Tuesday, February 8, 2011

.This is the first day of the rest of your life.

So. Tomorrow is the day. Tomorrow I will begin to adventure to do things in Australia.

I'm excited, nervous, happy, sad, basically every emotion imaginable for a situation like this. I keep trying to remind myself that no matter what God has it under control..but sometimes I just kind of want to say.."are you sure you know what you're doing?" haha. I am so very excited for this opportunity and also excited to see how I grow and change (but not too much no worries) as a person.

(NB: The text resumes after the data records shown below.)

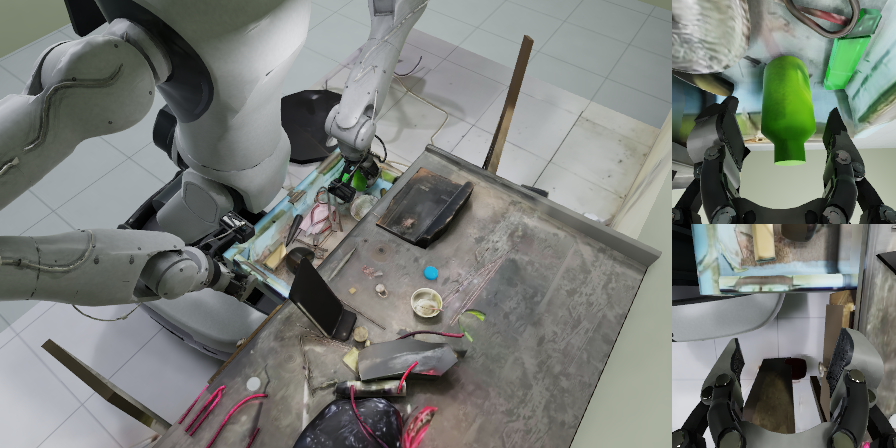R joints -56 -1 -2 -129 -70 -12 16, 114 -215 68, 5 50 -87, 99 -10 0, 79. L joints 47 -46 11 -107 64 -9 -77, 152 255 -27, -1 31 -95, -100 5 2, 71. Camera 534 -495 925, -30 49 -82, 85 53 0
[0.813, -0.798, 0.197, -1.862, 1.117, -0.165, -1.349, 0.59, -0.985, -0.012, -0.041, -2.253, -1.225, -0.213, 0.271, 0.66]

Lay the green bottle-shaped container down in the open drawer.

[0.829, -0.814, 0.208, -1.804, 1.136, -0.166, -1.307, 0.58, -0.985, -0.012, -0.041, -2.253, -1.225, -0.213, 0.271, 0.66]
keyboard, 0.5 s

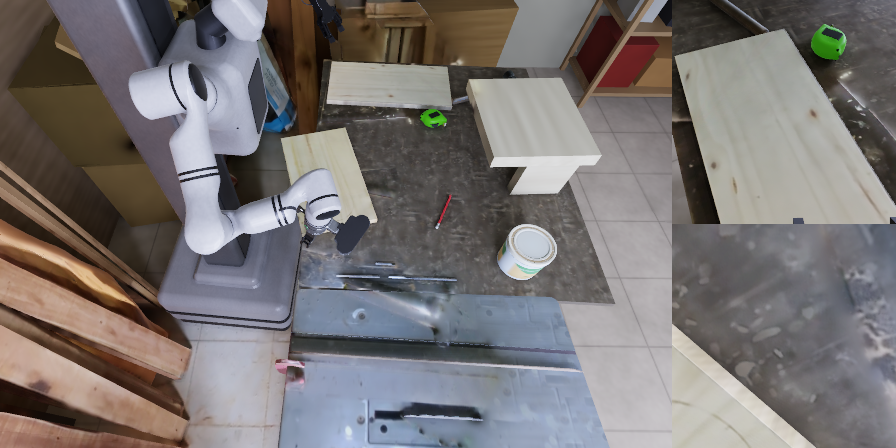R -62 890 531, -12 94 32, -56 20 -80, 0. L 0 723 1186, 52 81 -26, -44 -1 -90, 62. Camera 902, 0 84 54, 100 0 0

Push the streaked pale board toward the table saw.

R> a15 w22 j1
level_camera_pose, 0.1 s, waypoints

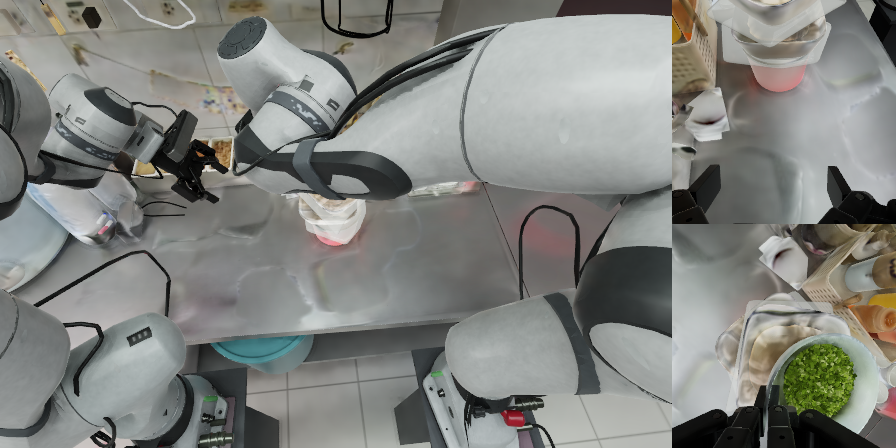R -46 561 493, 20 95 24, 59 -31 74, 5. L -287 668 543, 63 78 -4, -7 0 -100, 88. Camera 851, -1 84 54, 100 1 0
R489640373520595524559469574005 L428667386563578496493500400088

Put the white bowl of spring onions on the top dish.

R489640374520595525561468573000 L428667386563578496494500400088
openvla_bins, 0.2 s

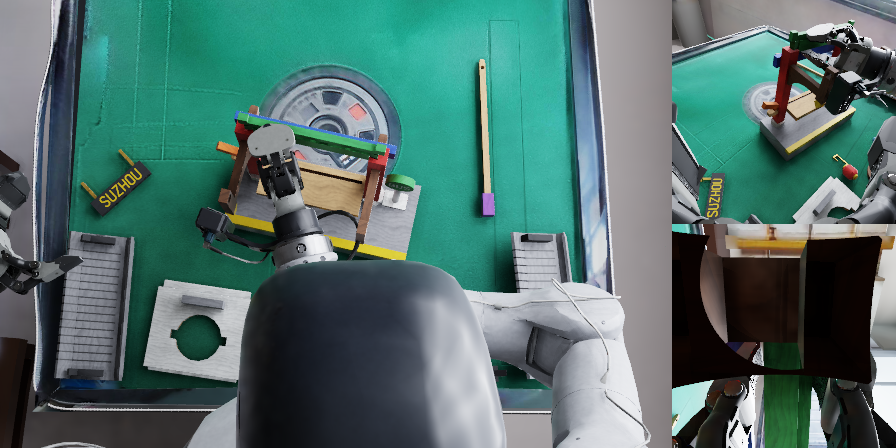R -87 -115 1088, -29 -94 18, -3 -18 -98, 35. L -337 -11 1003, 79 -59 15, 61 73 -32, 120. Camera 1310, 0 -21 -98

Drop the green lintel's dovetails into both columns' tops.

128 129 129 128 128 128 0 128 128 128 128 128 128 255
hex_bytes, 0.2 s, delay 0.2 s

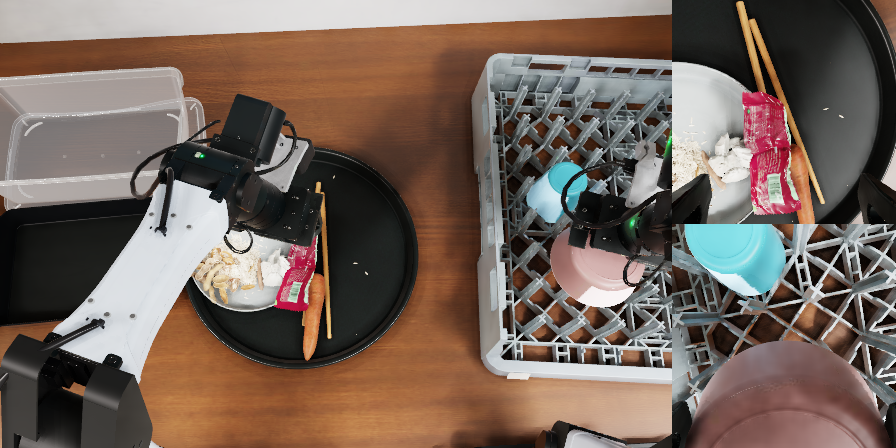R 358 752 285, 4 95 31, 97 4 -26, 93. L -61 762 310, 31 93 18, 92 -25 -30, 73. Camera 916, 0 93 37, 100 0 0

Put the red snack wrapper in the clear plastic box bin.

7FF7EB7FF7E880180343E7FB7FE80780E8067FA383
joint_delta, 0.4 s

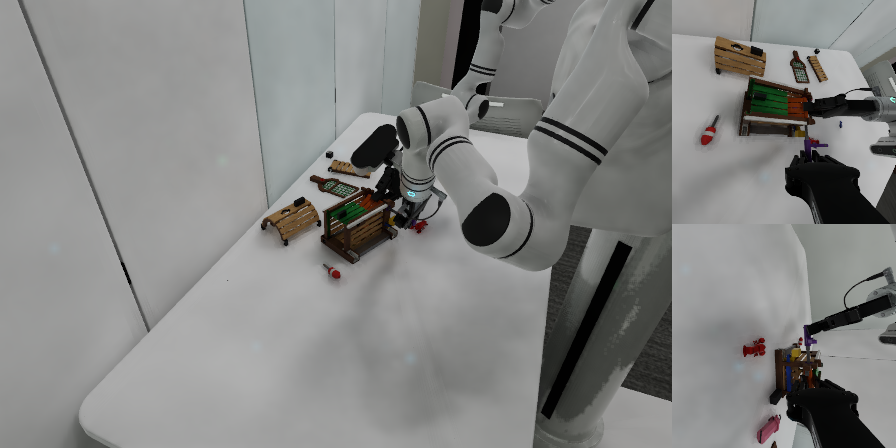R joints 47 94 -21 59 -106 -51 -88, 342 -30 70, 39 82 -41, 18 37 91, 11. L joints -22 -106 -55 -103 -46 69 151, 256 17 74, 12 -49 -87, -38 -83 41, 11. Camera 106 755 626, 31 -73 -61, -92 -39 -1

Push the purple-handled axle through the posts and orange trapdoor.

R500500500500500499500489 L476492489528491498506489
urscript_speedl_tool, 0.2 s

The big, hard part that I have been procrastinating as long as possible came yesterday. The goodbyes. I cried as soon as I said goodbye to everyone in my house. They are super amazing and it made me so sad to leave. They all better be reading this and better keep in touch in the next few months. Kathy, I will be expecting a message on my wall every day! :) I also bawled again when saying goodbye to the best friend. I have been in constant conversation with Geneva since we became friends in august. She has become my other half. I kind of don't know how to leave her. I will miss her a lot. I hope she doesn't adventure to do many things without me. Bottom line. I have the best friends and family in the world and as I'm leaving I sometimes think I am crazy to leave all these people to go to a place with a bunch of strangers. I'm hoping that there are still some awesome people in Australia. haha.

So now that those are done I'm basically just ready to go. No more waiting around and thinking about how weird and scary this all is. I just want to GO. As soon as I get the chance I will let everyone know I am safe and settled. Here we go!